Last year, we saw a floating school on Tonle Sap Lake, to cater to the children of the fishermen who live in the floating villages on the lake.  It took us a while to track it down.  It turned out there are three of them, operated by the Catholic Church.  This year, we managed to send one team each to Chong Khnies and Kampong Kleang.  During the raining season, starting from June until perhaps October, the water level in Tonle Sap is very high, and the lake is much bigger.  The floating school at Kampong Kleang is indeed afloat, just like the one at Chong Khnies.

When we got there at the end of May this year, however, the rainy season had barely started.  The water level was very low, and the lake had shrunk tremendously.  The boat was stranded and unreachable.  So the church rented the grounds underneath a house in a village for the lessons.

The houses have to be built on stilts, so that when the high water comes, they can hope to remain above water.  My estimate was that the houses were at least 20 feet above the water at the time.  Even then, the houses are often flooded in the rainy season.

There were normally ~20 kids there for the Khmer language classes.  As soon as the kids around heard that there are visitors, however, suddenly we were flooded with 100 screaming kids.  We had 15 university students from Hong Kong, plus 4 Cambodian college students as translators, and we came prepared, so we were OK, even though it was a bit chaotic at times.

To give them more incentives to stay in school, the church fed them lunch.  It was congee with rice, vegetables and pig’s blood.  It was simple, but it did look appetizing, and the kids loved it.  Some of them even took the leftovers home.

These kids have never seen computers before - they don’t even attend the government schools.  But we were able to engage them with stop-motion animation.  The iPADs are really great.  The kids learnt to use them to take photographs and run the animation program much more quickly compared with notebook computers.
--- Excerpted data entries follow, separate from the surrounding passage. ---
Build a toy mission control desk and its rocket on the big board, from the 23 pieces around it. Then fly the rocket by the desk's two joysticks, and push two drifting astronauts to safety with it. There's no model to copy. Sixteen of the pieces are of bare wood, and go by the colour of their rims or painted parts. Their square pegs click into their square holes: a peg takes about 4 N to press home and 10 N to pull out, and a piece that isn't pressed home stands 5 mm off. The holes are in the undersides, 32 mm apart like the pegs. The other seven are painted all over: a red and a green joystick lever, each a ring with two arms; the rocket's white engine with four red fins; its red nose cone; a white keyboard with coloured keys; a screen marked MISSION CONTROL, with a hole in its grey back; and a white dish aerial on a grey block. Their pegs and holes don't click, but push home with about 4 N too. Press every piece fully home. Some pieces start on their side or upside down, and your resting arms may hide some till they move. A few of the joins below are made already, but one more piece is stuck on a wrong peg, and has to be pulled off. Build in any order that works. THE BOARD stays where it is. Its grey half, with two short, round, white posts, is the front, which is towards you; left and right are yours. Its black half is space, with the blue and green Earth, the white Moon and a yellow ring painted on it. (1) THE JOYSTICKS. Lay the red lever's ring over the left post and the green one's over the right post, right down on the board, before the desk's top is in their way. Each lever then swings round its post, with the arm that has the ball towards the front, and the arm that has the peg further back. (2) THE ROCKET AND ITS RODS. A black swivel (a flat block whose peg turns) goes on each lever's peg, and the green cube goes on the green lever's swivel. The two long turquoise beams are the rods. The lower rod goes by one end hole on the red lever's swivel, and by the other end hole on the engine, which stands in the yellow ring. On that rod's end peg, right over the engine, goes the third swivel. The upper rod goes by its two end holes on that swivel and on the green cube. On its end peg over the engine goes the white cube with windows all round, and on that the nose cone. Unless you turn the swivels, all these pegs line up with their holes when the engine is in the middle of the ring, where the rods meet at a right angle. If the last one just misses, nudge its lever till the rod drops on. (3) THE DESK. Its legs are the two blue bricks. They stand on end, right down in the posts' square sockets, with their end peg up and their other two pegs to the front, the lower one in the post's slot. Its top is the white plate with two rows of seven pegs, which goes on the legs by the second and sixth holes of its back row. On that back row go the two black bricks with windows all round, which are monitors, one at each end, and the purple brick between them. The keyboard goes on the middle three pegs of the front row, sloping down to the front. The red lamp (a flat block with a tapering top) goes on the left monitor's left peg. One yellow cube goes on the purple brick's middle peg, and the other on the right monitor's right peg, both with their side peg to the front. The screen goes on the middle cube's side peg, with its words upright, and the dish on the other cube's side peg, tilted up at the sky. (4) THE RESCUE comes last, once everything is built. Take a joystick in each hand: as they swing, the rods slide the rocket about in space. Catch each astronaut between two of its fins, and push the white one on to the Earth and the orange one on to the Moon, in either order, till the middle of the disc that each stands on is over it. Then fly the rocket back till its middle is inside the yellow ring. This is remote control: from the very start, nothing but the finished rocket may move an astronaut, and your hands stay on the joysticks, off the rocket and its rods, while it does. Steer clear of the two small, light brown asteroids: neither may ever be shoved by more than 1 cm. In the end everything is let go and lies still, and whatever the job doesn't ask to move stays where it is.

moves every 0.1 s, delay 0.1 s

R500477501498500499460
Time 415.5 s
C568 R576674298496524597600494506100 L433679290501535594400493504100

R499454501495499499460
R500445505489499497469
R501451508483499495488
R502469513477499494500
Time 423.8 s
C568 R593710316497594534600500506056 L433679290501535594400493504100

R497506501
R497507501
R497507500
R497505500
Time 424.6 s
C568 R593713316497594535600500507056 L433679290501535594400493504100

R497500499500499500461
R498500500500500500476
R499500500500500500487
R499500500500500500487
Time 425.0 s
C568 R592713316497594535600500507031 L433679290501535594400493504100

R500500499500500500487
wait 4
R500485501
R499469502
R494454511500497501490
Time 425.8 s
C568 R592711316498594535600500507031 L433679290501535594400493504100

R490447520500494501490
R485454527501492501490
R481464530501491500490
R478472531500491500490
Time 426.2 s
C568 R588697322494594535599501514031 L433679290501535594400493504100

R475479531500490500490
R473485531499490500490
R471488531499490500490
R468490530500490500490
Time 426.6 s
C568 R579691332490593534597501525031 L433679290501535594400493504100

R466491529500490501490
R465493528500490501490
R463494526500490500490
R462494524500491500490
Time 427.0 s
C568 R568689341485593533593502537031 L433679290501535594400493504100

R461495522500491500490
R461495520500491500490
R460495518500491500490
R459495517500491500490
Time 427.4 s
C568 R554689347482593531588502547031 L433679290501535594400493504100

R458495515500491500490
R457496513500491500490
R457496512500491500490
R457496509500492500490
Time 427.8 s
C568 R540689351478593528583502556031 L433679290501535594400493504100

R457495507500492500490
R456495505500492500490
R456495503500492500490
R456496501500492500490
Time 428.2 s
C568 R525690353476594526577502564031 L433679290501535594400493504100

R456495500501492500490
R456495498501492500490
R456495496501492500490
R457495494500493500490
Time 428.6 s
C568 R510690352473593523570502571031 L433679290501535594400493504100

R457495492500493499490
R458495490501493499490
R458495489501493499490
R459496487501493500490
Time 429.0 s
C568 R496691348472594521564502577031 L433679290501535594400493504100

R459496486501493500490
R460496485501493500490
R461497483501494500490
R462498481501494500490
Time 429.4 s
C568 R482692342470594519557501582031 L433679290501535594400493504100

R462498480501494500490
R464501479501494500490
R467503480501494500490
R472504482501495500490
There were no electricity.  So we had to rely on batteries.  It was also extremely hot.  The grounds were just dirt and uneven.  There were no toilets.  The environment was challenging, to say the least.  But the students were great.  No one complained.  They all worked hard.  Everyone had a good time. 

We could spend only one day there, effectively only about 4 hours for the lessons.  How much could we have achieved?  Probably not much in terms of knowledge transferred.  But we hope we have shown them that computers can be fun, that computers are not necessarily very difficult to learn, that learning can be fun, and it is worth it to stay in school.  We do what we can.